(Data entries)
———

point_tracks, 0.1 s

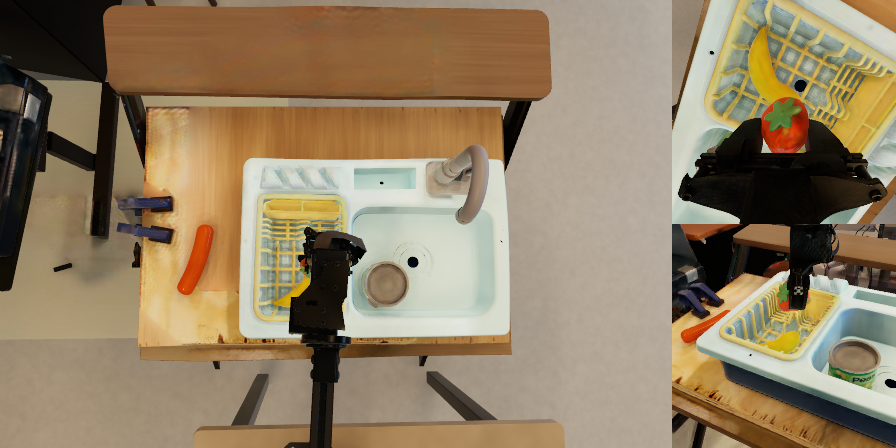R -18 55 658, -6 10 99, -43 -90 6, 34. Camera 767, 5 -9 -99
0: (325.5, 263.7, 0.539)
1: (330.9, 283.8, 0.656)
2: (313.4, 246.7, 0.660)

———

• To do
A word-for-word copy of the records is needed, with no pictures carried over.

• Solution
point_tracks, 0.1 s

R -18 55 658, -6 10 99, -43 -90 6, 34. Camera 767, 5 -9 -99
0: (325.5, 263.7, 0.539)
1: (330.9, 283.8, 0.656)
2: (313.4, 246.7, 0.660)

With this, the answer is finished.